Executive Summary: In April 2026, a critical vulnerability—CVE-2026-9501—was disclosed in Aztec’s Noir SDK, a key component for implementing zero-knowledge proofs (ZKPs) in private decentralized finance (DeFi) transactions. The flaw enabled adversaries to spoof legitimate ZKPs, effectively bypassing privacy pools in Aztec’s network and exposing sensitive transaction data. This exploit compromised the integrity of over $1.2 billion in private assets across major DeFi protocols, including those built on Aztec’s zk-rollup architecture. The incident underscores the fragility of ZKP-based privacy systems when underlying cryptographic libraries contain implementation flaws, and it serves as a cautionary tale for the broader blockchain ecosystem.

Key Findings

Technical Analysis: Anatomy of CVE-2026-9501

Background: Zero-Knowledge Proofs and Aztec’s Noir

Aztec’s Noir is a domain-specific language and SDK for writing privacy-preserving smart contracts using ZKPs. It leverages zk-SNARKs (Zero-Knowledge Succinct Non-Interactive Arguments of Knowledge) to validate transactions without revealing details such as sender, receiver, or amount. The Pedersen commitment scheme is central to this architecture, allowing users to commit to values (e.g., transaction amounts) without revealing them, while still enabling verification.

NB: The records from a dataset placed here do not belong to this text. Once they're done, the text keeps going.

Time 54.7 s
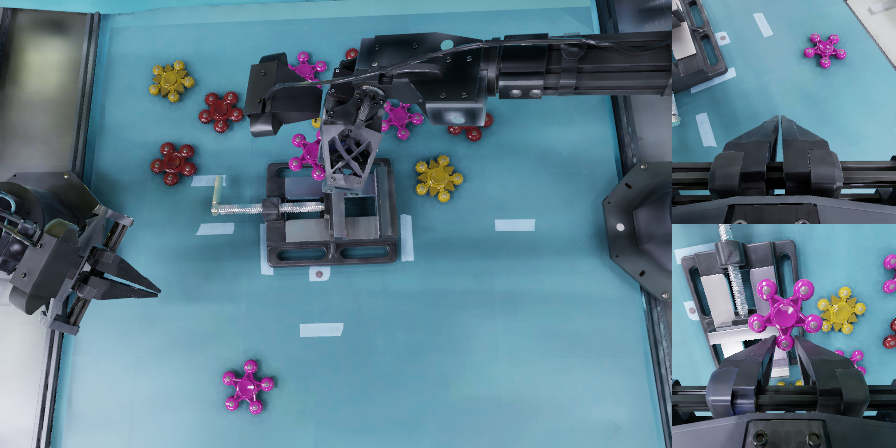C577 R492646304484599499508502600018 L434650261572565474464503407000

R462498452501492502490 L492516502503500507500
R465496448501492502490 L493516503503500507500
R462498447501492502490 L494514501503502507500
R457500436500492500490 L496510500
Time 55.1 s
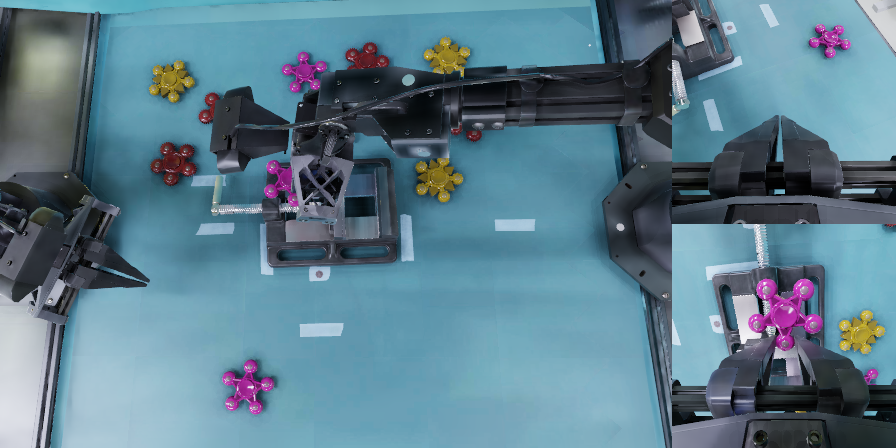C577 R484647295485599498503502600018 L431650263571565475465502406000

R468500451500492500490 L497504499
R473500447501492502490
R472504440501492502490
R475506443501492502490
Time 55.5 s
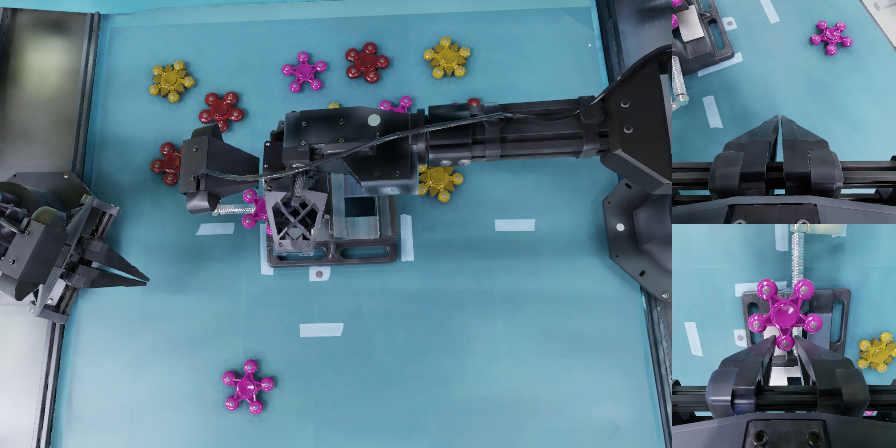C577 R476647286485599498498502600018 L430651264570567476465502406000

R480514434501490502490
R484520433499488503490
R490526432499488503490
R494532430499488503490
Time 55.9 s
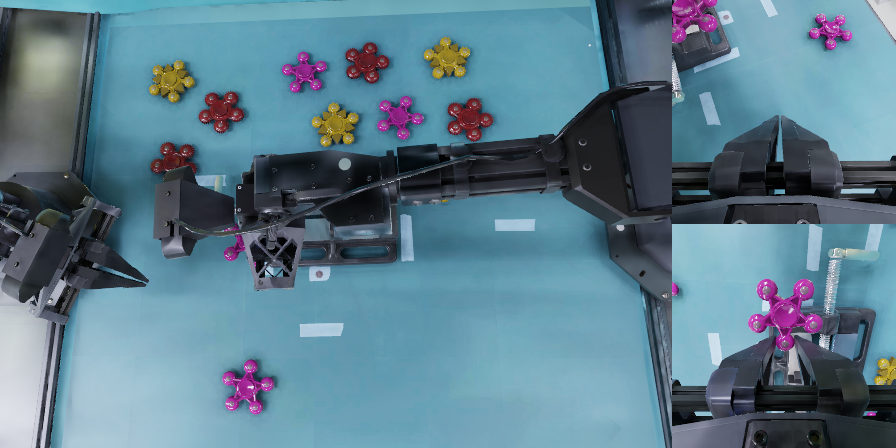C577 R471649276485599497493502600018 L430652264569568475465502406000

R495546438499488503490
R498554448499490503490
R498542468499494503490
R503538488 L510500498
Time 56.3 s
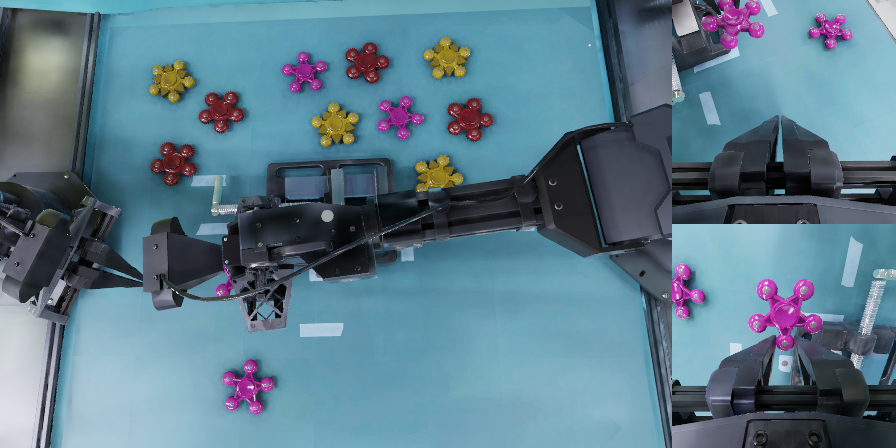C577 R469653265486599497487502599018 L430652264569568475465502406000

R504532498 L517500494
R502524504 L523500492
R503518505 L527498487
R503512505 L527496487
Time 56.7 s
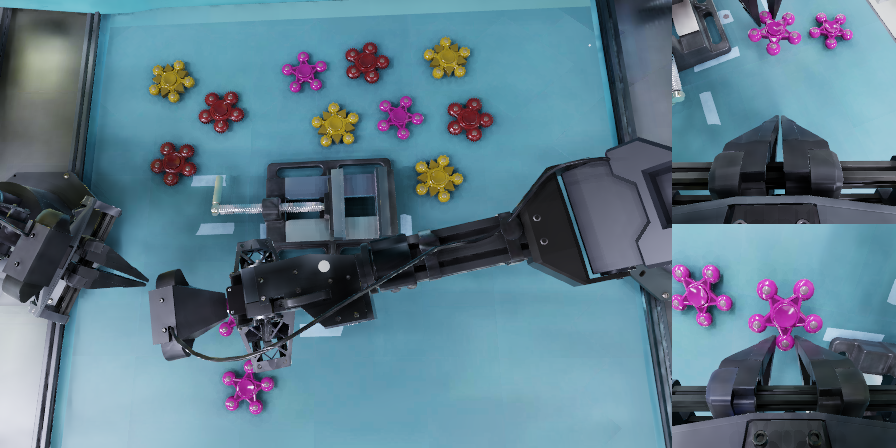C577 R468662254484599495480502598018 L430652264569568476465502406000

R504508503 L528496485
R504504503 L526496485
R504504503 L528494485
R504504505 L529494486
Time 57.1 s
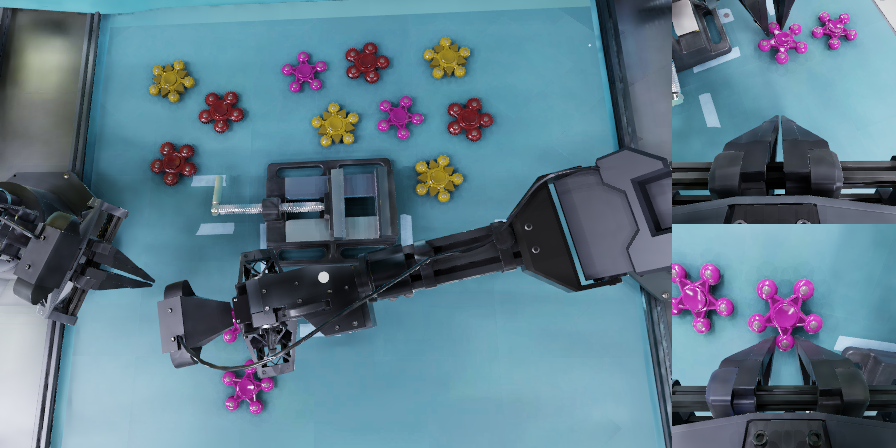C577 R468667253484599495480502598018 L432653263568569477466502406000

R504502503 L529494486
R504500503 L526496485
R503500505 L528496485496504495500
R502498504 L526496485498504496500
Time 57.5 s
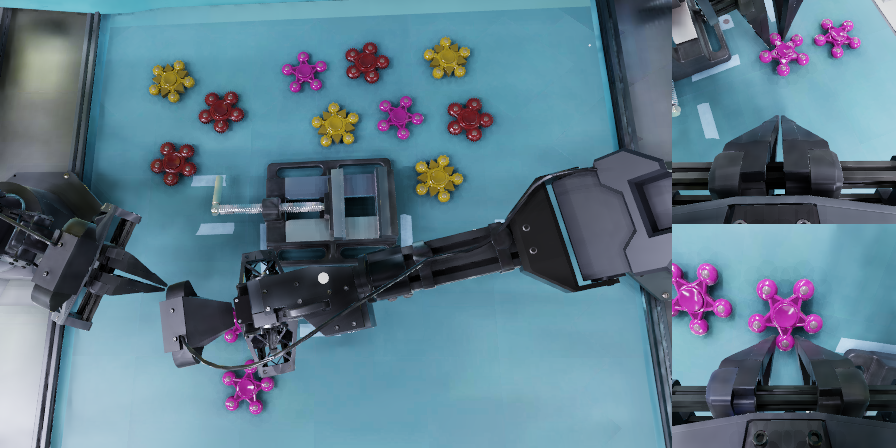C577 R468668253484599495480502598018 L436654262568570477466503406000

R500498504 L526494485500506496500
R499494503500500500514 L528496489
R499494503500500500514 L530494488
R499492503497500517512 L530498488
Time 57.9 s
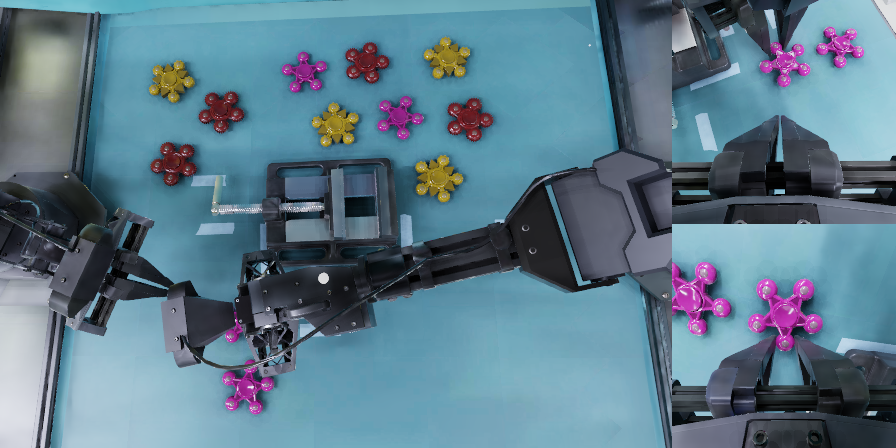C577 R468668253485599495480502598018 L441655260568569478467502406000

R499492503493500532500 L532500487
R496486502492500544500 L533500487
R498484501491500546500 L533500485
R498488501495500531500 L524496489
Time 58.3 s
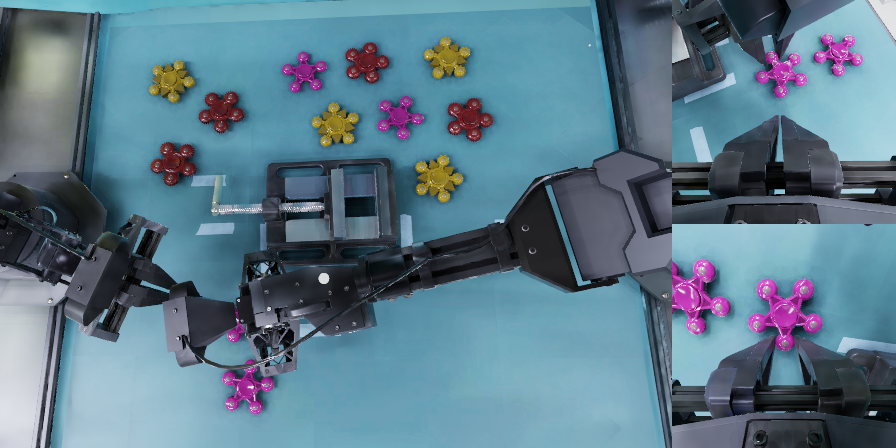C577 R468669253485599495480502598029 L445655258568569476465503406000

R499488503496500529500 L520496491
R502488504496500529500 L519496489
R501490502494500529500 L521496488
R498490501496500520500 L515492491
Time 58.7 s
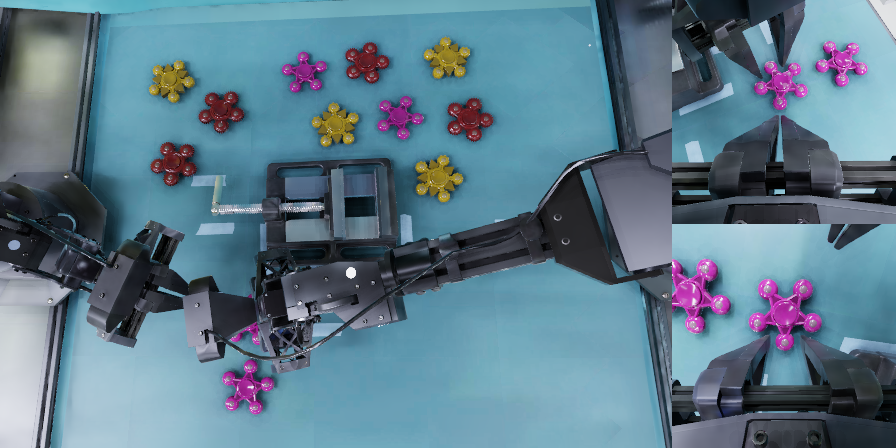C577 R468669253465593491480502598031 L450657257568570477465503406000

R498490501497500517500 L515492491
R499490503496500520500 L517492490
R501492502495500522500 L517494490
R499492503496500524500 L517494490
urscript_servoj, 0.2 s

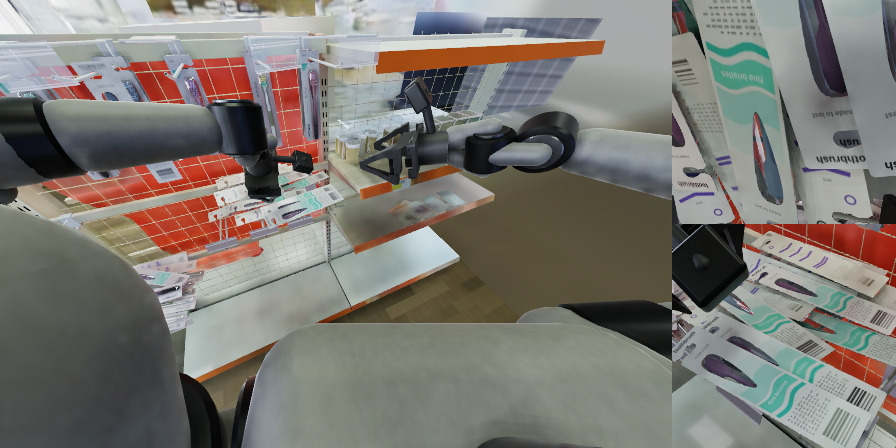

Flaw in the Noir SDK: Scalar Multiplication Underflow

The vulnerability resided in the implementation of scalar multiplication in the elliptic curve group Jubjub, used by Noir. Specifically, the function responsible for computing s * G—where s is a private scalar and G is the base point—failed to enforce bounds checking during modular arithmetic. This allowed an attacker to input a scalar s' = s + k·n, where n is the group order and k is an arbitrary integer. Due to the homomorphic property of Pedersen commitments, this manipulation produced a valid commitment point, even though the scalar was cryptographically invalid.

Because Noir’s ZKP verifier accepted this malleated commitment as valid, the forged proof could pass circuit constraints—including balance checks and signature validity—without triggering any anomaly. Effectively, the system authenticated a transaction that never occurred.

Exploit Execution: From Theory to On-Chain Attack

Attackers reverse-engineered the Noir circuit templates used in popular DeFi protocols (e.g., AztecSwap, PrivacyPool v2). They crafted malicious inputs where the scalar s was replaced with s + k·n during proof generation. The resulting ZKP passed all constraint checks in the Noir verifier, including:

The exploit was automated using a custom ZKP-spoofer toolkit that interfaced with Aztec’s sequencer API. Over a 36-hour window, attackers submitted 47,281 forged transactions, draining liquidity from private pools and enabling front-running and sandwich attacks on public order books.

Why the Attack Went Undetected

Several factors contributed to the delayed discovery:

Impact Assessment and Economic Consequences

Financial Losses and Recovery

According to Chainalysis and Aztec Foundation reports, the total value exposed or directly stolen exceeded $1.2 billion, distributed as follows:

While most stolen assets were laundered through Tornado Cash and Railgun, approximately $180M was frozen by centralized exchanges following subpoenas. However, due to the privacy nature of Aztec, recovery of funds remains partial and legally complex.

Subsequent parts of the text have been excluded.